As a graduate wife, what mountains (classes, jobs, etc). are you currently climbing?
Written by Lucy – a future graduate wife
For our anniversary, I cooked a simple but tasty dinner. I had some time before my husband, Grant, came home, so I was just idly looking through our kitchen cabinets and found a box of cake mix. I had never made a cake—ridiculous, but true. I looked at the box and thought, How hard can it be?
So I mixed the few ingredients together, got out my spring form cake pan, and dug up the cake stand wedding gift we never used. As I checked on the timer and peeked into the oven, I thought, This looks and smells really good.

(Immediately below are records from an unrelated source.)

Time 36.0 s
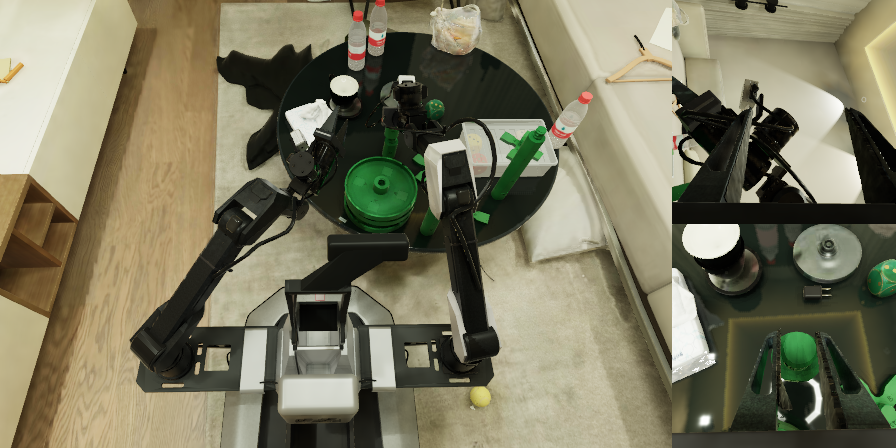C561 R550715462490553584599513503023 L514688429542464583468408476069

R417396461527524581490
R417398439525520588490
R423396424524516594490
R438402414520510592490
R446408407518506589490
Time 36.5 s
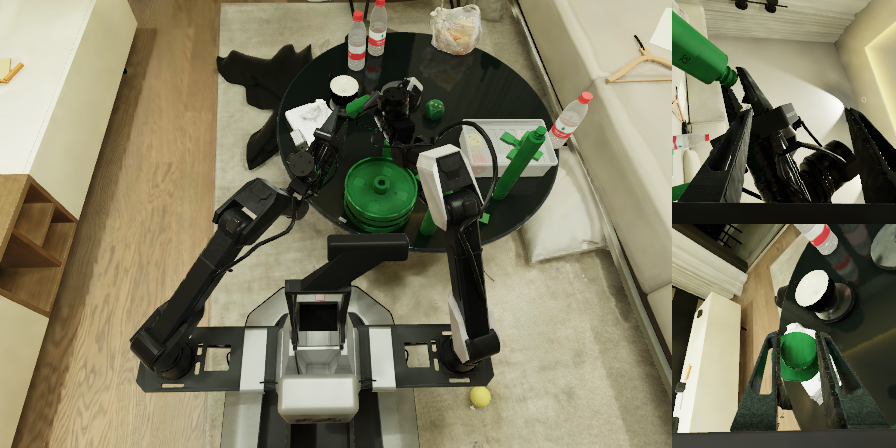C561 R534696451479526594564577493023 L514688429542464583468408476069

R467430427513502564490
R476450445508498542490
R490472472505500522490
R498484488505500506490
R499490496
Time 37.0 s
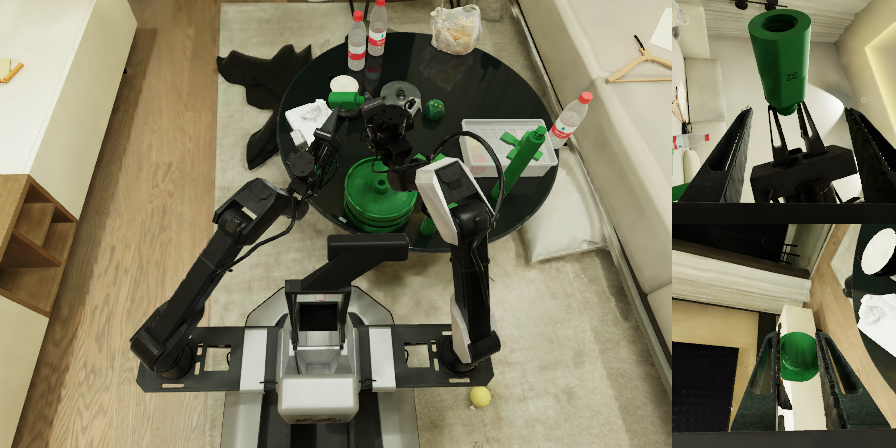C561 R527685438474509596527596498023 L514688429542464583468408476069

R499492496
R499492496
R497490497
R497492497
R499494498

Maybe I can pull this off!
For whatever reason [perhaps I neglected to grease the non-stick pan…] the beautiful cake I pulled out of the oven would not free itself from the container.
It stuck.
And stuck.
And stuck.
By the time I finally scraped the majority of what was formerly known as the cake from the “non-stick” pan, it existed as a heap—a mound of yellow goodness—on the overly adorned cake stand. Ridiculous.
It was not pretty. In fact, it was quite ugly. Trying to ice it only made matters worse.
I was figuring out what to do next when Grant walked in and—much to my surprise and pleasure—began to laugh hysterically! It was perfect. Laughter is salve to the soul. Having never made a cake before he lovingly assured me, “It’s the most beautiful cake you’ve ever made me.”
It tasted like a cake—moist, warm, sweet, and thick. We savored every bite as we ate it in hand fulls through giggles and globs of icing standing barefoot in the kitchen together. Delicious.
This whole cake-making process is such a reflection of our lives together.
As we embark on our own graduate journey, we have this awesome adventurous idea of something. In a moment of spontaneity, we set out with determination, learning as we go. Then something ridiculous happens that—if we were other people in another marriage, perhaps—would ruin the whole thing.
It does not look pretty.
It does not turn out the way we thought.
But we laugh.
We have fun through the process. We enjoy it together. And it still tastes just as good—if not better.
Because appreciating the un-perfect, the disappointing, and the minor flaws in our graduate journey is somehow more beautiful than we ever could have planned or made for ourselves.
You see, with us, God has this delightful sense of humor that blesses us in the midst of perceived failure, and as a result, we trust Him more, we love each other more, and we laugh a whole lot more along the way. I hope our journey reflects that.
That cake was some of the best I’ve ever had. And, for what it’s worth, the best I’ve ever made.
In your graduate wife journey, what are some things you have learned to laugh through?